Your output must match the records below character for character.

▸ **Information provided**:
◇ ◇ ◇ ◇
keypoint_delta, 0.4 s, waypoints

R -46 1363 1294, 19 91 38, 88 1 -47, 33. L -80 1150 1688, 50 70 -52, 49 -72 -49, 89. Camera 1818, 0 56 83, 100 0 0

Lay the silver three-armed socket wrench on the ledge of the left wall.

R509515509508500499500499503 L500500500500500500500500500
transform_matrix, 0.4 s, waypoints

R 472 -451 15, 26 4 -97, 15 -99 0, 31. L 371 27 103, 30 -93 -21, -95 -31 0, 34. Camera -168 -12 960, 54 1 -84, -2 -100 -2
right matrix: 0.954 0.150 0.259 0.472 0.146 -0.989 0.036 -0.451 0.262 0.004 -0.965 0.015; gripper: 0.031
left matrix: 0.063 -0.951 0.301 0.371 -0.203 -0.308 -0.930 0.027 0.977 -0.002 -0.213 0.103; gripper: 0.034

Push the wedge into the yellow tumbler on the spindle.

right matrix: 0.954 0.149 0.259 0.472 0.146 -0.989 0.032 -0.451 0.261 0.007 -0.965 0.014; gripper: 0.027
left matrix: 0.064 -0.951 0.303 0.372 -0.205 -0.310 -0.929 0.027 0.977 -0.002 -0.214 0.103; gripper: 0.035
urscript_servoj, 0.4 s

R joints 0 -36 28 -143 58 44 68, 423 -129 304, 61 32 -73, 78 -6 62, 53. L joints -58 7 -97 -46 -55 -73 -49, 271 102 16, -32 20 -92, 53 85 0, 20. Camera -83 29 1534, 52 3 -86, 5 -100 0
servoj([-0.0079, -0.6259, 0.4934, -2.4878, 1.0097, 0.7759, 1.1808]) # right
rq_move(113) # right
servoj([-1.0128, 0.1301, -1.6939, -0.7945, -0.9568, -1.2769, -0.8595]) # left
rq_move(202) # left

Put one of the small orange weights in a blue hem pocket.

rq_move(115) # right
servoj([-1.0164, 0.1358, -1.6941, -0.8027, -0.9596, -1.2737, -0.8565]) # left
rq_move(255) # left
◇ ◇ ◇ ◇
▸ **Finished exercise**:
keypoint_delta, 0.4 s, waypoints

R -46 1363 1294, 19 91 38, 88 1 -47, 33. L -80 1150 1688, 50 70 -52, 49 -72 -49, 89. Camera 1818, 0 56 83, 100 0 0

Lay the silver three-armed socket wrench on the ledge of the left wall.

R509515509508500499500499503 L500500500500500500500500500
transform_matrix, 0.4 s, waypoints

R 472 -451 15, 26 4 -97, 15 -99 0, 31. L 371 27 103, 30 -93 -21, -95 -31 0, 34. Camera -168 -12 960, 54 1 -84, -2 -100 -2
right matrix: 0.954 0.150 0.259 0.472 0.146 -0.989 0.036 -0.451 0.262 0.004 -0.965 0.015; gripper: 0.031
left matrix: 0.063 -0.951 0.301 0.371 -0.203 -0.308 -0.930 0.027 0.977 -0.002 -0.213 0.103; gripper: 0.034

Push the wedge into the yellow tumbler on the spindle.

right matrix: 0.954 0.149 0.259 0.472 0.146 -0.989 0.032 -0.451 0.261 0.007 -0.965 0.014; gripper: 0.027
left matrix: 0.064 -0.951 0.303 0.372 -0.205 -0.310 -0.929 0.027 0.977 -0.002 -0.214 0.103; gripper: 0.035
urscript_servoj, 0.4 s

R joints 0 -36 28 -143 58 44 68, 423 -129 304, 61 32 -73, 78 -6 62, 53. L joints -58 7 -97 -46 -55 -73 -49, 271 102 16, -32 20 -92, 53 85 0, 20. Camera -83 29 1534, 52 3 -86, 5 -100 0
servoj([-0.0079, -0.6259, 0.4934, -2.4878, 1.0097, 0.7759, 1.1808]) # right
rq_move(113) # right
servoj([-1.0128, 0.1301, -1.6939, -0.7945, -0.9568, -1.2769, -0.8595]) # left
rq_move(202) # left

Put one of the small orange weights in a blue hem pocket.

rq_move(115) # right
servoj([-1.0164, 0.1358, -1.6941, -0.8027, -0.9596, -1.2737, -0.8565]) # left
rq_move(255) # left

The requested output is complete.